Быть не может, чтобы она этих голосов не слышала. Осторожно, издалека завожу я с нею разговор о странной потребности людей перекладывать вину за свои несчастья на кого-то другого. Вот и теперь кто-то уже предложил из каждой сотни пленных рабов одного принести в жертву, дабы умилостивить богов и уговорить их отвести от города свои карающие десницы. Но это же ничего не даст, возражает Медея. Да она этого и не допустит. Меня бросает в холод. Я убеждаю, я заклинаю ее не поступать против законов Коринфа. Она бы и сама рада этого не делать, отвечает она коротко и ясно.

— Медея, — увещеваю я, — если они не принесут в жертву рабов, они подыщут кого-то другого.

— Я знаю, — роняет она.

Тогда я говорю:

— Да знаешь ли ты, на какие зверства способны люди?

— Да, — звучит в ответ.

— Но у человека только одна жизнь! — восклицаю я.

— Как знать.

Я смотрю на нее во все глаза.
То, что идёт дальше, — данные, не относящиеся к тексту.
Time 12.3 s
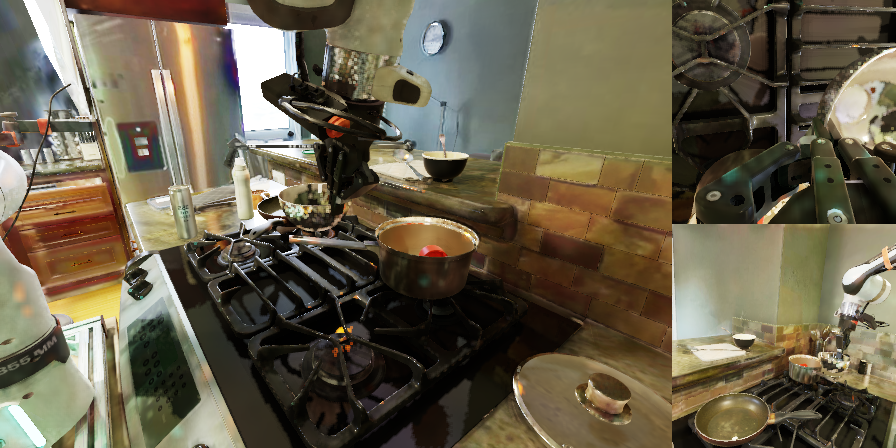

Что известно мне об этой женщине, об ее вере? Я хотел бы ее спросить, бывает ли такая вера, чтобы освобождала от страха смерти, которым все мы одержимы. Я смотрю на нее в дымке первого предутреннего света — и не задаю свой вопрос. И в первый раз думаю: быть может, она ведает какую-то тайну, которая мне недоступна. Ибо я живу убеждением, что нам не уйти от закона, который вершит нами столь же непререкаемо, как и бегом светил. Наши действия или бездействия бессильны что-либо в этом изменить. А она вот противится. И это ее погубит.

— Ты можешь делать что угодно, Медея, — говорю я ей, — тебе это не поможет, до скончания времен. То, что движет людьми, сильнее всякого разума.

Она молчит.

Ночь тает, мы все еще сидим друг против друга. Солнце встает, крыши города искрятся и посверкивают. Так нам уже никогда больше не сидеть. Теперь я понимаю, что это значит, когда говорят: у меня тяжело на сердце. Я не вижу выхода, который не был бы гибельным. Все, что я мог сказать, я уже сказал. Что случилось, того уже не переиначишь. А что должно случиться, решено давным-давно и без нас.

Мы выплескиваем остатки вина из наших кубков в направлении солнца и не говорим друг другу, что каждый из нас при этом загадал. Я себе ничего не загадывал. Я думаю, тут пришли в движение такие колеса, которые никому уже не остановить. Руки у меня будто отнялись. Может, пожелать Медее такой же вот усталости?

Она говорит: — Так я пойду.

— Иди, — говорю я.

Я стою у перил и смотрю, как она пересекает площадь под моей башней, такую же безлюдную, как и весь наш город. Страх чумы вымел город подчистую.